The crime fiction genre in Czechoslovakia (now the Czech and Slovak Republics) has a relatively short but distinguished history. The earliest mysteries were imported translations of Poe and Doyle but soon indigenous writers began to develop a genre more appropriate to the culture of Central Europe. One of the earliest and most revered authors was the great Karel Capek (pronounced Chapek, author of The War With the Newts and R.U.R as well as many other remarkable works). Capek read Chesterton, Christie and other established authors and was greatly influenced by Doyle's Sherlock Holmes. He wrote a very insightful two-part essay entitled ‹Holmesiana or About Detectives in which he opined that reading about crime ‹satisfies not only our preoccupation with a suppressed, latent criminality but also our latent and fierce proclivities for justice. In the 1920s he began publishing short mysteries as newspaper columns and later collected these stories in Tales From Two Pockets (Catbird Press, North Haven, Ct., 1994). He created a Czech tradition of a folksy, non-heroic detective, usually a policeman who solved crimes in ordinary settings with calm intelligence and logic. The stories were witty and cloaked in Czech culture. His most often used hero, a policeman named Dr. Mejzlik, is a patient and avuncular detective - a contrast to the flamboyant, eccentric detectives of the time. One of the truly superb stories in the collection is The Poet, a delightful tale of a hit and run crime solved with brilliance and wit.
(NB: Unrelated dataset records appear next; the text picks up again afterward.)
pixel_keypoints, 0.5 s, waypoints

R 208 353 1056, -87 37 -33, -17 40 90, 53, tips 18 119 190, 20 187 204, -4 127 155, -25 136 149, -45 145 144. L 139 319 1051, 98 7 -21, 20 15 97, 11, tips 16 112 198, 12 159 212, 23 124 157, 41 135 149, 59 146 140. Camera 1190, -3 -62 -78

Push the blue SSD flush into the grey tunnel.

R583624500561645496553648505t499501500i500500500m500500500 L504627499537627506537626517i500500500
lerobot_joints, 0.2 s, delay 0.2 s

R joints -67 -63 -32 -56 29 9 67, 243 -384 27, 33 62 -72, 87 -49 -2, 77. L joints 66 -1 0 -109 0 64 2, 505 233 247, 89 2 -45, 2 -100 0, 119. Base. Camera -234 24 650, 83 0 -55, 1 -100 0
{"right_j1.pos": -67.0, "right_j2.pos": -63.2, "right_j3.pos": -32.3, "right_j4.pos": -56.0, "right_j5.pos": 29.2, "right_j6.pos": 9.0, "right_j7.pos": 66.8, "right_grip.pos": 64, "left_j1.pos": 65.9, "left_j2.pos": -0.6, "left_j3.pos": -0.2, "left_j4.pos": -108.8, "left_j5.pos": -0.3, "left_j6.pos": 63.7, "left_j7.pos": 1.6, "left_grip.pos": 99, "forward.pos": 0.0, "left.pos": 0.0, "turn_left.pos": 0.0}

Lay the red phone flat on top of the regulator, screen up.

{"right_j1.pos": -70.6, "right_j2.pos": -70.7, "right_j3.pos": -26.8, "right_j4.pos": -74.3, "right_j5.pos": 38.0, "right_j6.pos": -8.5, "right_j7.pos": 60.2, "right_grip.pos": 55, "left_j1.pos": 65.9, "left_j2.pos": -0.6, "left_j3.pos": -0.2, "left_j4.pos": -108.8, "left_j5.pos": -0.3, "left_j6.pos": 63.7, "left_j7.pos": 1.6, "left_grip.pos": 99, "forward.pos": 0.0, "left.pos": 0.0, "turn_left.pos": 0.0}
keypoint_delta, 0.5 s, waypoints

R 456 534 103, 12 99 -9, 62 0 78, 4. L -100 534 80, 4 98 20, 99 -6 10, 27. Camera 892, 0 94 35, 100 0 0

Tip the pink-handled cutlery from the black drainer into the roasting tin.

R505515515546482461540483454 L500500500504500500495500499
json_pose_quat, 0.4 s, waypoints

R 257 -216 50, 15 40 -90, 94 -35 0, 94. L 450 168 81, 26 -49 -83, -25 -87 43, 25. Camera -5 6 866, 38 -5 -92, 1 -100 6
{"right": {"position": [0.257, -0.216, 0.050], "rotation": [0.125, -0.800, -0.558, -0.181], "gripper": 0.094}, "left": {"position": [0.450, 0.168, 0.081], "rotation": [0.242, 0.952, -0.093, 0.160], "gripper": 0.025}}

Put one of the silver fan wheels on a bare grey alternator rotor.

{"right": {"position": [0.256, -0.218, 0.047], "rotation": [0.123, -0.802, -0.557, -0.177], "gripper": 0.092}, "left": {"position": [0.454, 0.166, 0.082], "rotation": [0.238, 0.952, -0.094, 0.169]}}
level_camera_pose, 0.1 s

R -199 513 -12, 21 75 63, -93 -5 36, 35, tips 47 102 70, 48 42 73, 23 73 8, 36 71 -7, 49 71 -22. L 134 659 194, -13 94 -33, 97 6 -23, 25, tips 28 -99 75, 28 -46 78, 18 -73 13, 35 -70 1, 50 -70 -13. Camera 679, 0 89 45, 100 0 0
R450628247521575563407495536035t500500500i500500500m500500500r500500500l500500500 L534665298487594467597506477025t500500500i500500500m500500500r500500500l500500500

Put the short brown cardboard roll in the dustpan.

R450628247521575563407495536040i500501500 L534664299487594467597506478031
The heavy hand of the socialist government from 1945 to 1991 depressed the arts in general and dull, patriotic socialist realism dominated all art forms including literature. Crime fiction was used by the Communist Party, however, as a political propaganda tool. A major television series entitled Major Zeman was produced depicting a Czech police officer who valiantly chased and caught evil Western spies and speculators. Interestingly, the series was rerun by one of the local television stations in 1999 and raised a furor among the population - many resented it as Communist propaganda revived while others looked upon it with some nostalgia!
During the socialist period there was another interesting mystery writer who created a most unusual, if somewhat vulnerable, policeman who solved more typical crimes in a drab, centrally planned Prague. Josef Skvorecky wrote a series of superb stories (four volumes) featuring Lt. Boruvka. Boruvka provided the reader a realistic view into Czech life, crime, bureaucracy and his own very unheroic travails with his family and superiors (The Mournful Demeanor of Lt. Boruvka,, Norton, N.Y., 1991). The last book in the series detailed his (Boruvka's) escape to Canada (The End of Lieutenant Boruvka, Faber and Faber, London, 1991) where Skvorecky fled and still lives and writes. This series is a superb example of crime fiction written around the censors by a remarkable artist who captures life under socialism in a realistic way. In the Capek tradition Boruvka was an ordinary policeman with an ordinary name - boruvka means blueberry!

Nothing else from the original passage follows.